Abdulghafur tried multiple methods over the past several years to publicize the cases of her family members and to seek information on their whereabouts, including through interviews with media outlets and making inquiries to human rights lawyers in China and other countries, before registering them with the WGEID in April last year.
She said she learned in May 2019 through sources in the XUAR that her brother, who she believes was targeted by authorities because he had traveled to Turkey and taken the holy Islamic hajj pilgrimage to Mecca, had been released from the camp he was placed in. However, she only learned about her father’s death earlier this month after the Chinese government responded to the WGEID inquiry.
‘Open-minded thinker’
Abdulghafur Hapiz, who was born on Jan. 5, 1955, had a long career working in both government offices and private enterprises. For a number of years, he worked at a government travel bureau in Kashgar and later opened a restaurant in the city.
Most recently, Hapiz had been conducting business between Kashgar and Korla (Kuerle)—a county-level city in Bayin’gholin Mongol (Bayinguoleng Menggu) Autonomous Prefecture and the XUAR’s second-largest city—several prefectures away.
In the 1980’s and 1990’s, Hapiz worked for a branch of the China Youth Travel Service, driving often between Kashgar and Pakistan, and Abdulghafur said that his work in travel exposed him to early abuses of the Chinese state against Uyghurs who traveled abroad.
“The business of forcing Uyghurs to return to the homeland had already started happening in Kashgar in the 1980’s,” she said.
“My father’s boss went [to Pakistan] to bring back young people who’d gone to Karachi to study, who’d gone to study at an Islamic university there.
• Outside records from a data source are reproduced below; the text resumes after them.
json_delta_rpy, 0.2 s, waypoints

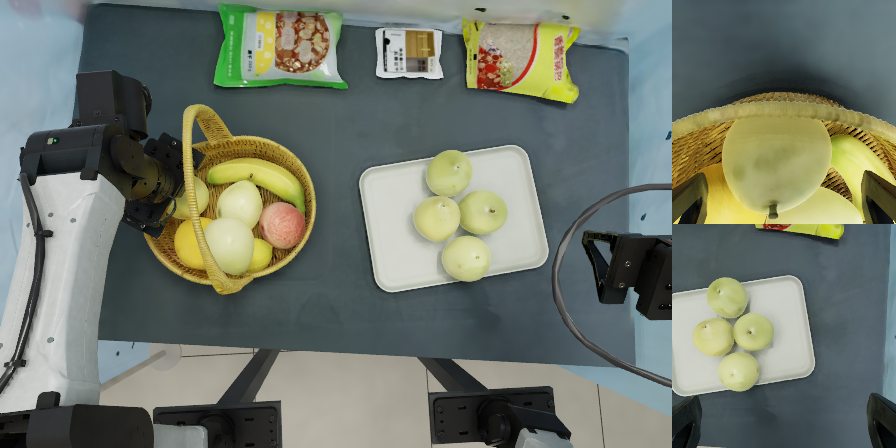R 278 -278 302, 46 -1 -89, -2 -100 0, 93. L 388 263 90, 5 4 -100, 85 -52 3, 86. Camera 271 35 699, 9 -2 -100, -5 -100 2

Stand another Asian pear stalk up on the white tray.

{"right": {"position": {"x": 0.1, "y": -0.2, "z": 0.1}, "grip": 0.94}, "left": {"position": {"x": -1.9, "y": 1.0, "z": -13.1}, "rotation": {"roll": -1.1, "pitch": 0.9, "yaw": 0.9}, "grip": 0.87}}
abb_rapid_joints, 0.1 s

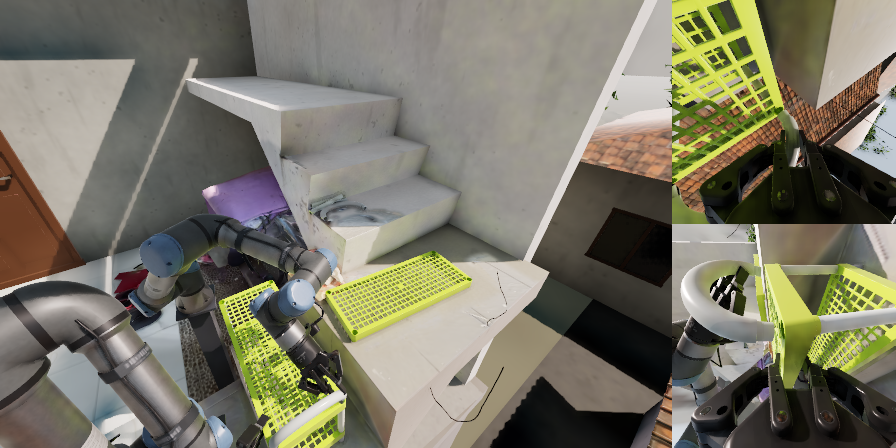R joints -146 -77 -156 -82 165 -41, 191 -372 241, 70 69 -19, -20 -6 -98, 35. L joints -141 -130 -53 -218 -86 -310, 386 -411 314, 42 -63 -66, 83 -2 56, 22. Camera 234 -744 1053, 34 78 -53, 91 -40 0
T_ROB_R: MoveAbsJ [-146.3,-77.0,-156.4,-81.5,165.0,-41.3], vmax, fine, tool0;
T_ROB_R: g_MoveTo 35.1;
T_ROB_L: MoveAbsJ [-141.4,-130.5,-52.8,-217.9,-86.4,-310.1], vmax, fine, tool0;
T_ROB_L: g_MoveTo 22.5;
They lied to the students and told them they were going to do this and that for them, but after they brought them back to Kashgar they locked some of them up in jail … my father told us about a lot of things like this.”
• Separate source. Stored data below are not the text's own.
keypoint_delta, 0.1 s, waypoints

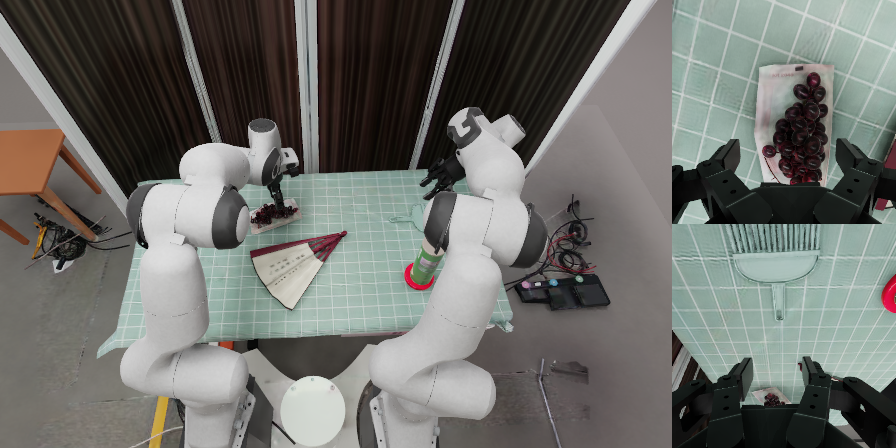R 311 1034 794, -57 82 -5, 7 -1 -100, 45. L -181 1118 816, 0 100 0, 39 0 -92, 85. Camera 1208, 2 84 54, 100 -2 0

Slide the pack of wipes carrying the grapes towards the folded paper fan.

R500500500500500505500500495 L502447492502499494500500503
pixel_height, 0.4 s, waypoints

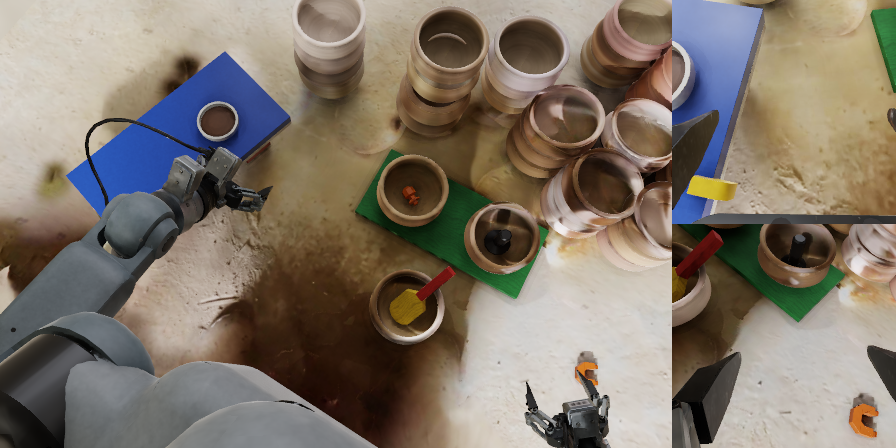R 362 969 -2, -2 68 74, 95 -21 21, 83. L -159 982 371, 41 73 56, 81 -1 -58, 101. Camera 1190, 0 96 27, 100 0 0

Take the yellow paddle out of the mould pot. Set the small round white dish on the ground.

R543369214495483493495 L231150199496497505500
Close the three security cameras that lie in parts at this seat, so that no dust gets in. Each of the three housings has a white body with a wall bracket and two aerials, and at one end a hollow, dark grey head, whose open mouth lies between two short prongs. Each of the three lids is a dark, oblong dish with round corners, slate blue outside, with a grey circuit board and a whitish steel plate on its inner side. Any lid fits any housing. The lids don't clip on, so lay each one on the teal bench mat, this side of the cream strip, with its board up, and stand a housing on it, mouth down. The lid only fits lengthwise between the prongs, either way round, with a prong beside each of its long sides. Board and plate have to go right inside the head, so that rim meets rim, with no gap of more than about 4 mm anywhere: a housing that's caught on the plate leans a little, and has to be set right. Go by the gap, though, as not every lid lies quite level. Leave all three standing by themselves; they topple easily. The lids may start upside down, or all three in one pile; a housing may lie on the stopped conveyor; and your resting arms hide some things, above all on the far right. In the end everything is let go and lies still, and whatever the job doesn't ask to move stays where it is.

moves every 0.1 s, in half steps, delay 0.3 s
Abdulghafur called her father “an open-minded thinker” who was straightforward in expressing his opinions and said she believes that his direct knowledge of government abuses over the past several decades was the reason for his detention.
“He always had his finger on the pulse of what was going on,” she said.
“Whether writers, poets, governors, or mayors, he interacted with them. That’s why my dad had woken up [to what was happening], in spite of the fact that he himself didn’t have the power to do much. He knew what the government was doing.”
Abdulghafur said that she has assisted close to 100 Uyghurs in filling out applications to the U.N.’s WGEID to search for information about their missing family members. She has also begun a formal collaboration with staff of the Uyghur Transitional Justice Database in Norway to help others attempting to locate their lost loved ones in the XUAR.
Reported by Mihray Abdilim for RFA’s Uyghur Service. Translated by Elise Anderson. Written in English by Joshua Lipes.